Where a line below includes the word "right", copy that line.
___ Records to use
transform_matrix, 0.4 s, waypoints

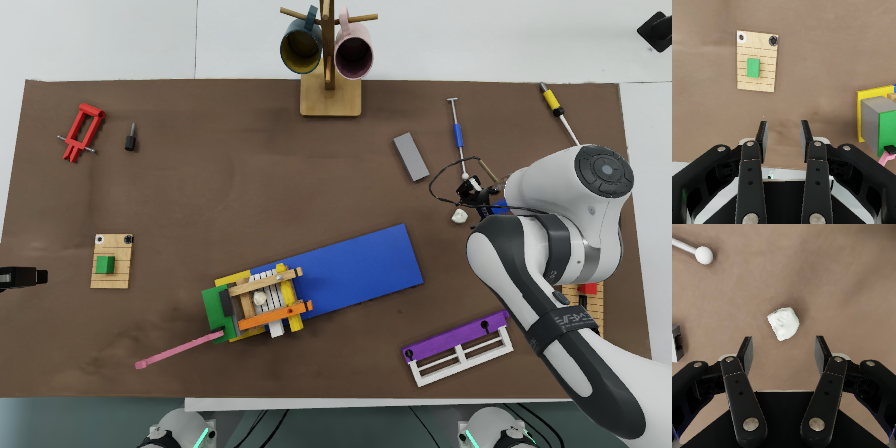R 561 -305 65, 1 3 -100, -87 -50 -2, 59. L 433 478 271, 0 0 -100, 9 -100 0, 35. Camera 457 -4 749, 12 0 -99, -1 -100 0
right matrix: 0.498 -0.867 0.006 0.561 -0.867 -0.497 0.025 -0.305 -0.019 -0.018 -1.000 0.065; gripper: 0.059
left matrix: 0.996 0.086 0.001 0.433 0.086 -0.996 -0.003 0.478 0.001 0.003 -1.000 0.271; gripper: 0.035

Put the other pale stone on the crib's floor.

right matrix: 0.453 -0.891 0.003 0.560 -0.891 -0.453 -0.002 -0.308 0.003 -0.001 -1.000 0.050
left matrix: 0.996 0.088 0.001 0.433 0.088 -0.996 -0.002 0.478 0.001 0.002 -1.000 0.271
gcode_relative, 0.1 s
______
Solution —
right matrix: 0.498 -0.867 0.006 0.561 -0.867 -0.497 0.025 -0.305 -0.019 -0.018 -1.000 0.065; gripper: 0.059
right matrix: 0.453 -0.891 0.003 0.560 -0.891 -0.453 -0.002 -0.308 0.003 -0.001 -1.000 0.050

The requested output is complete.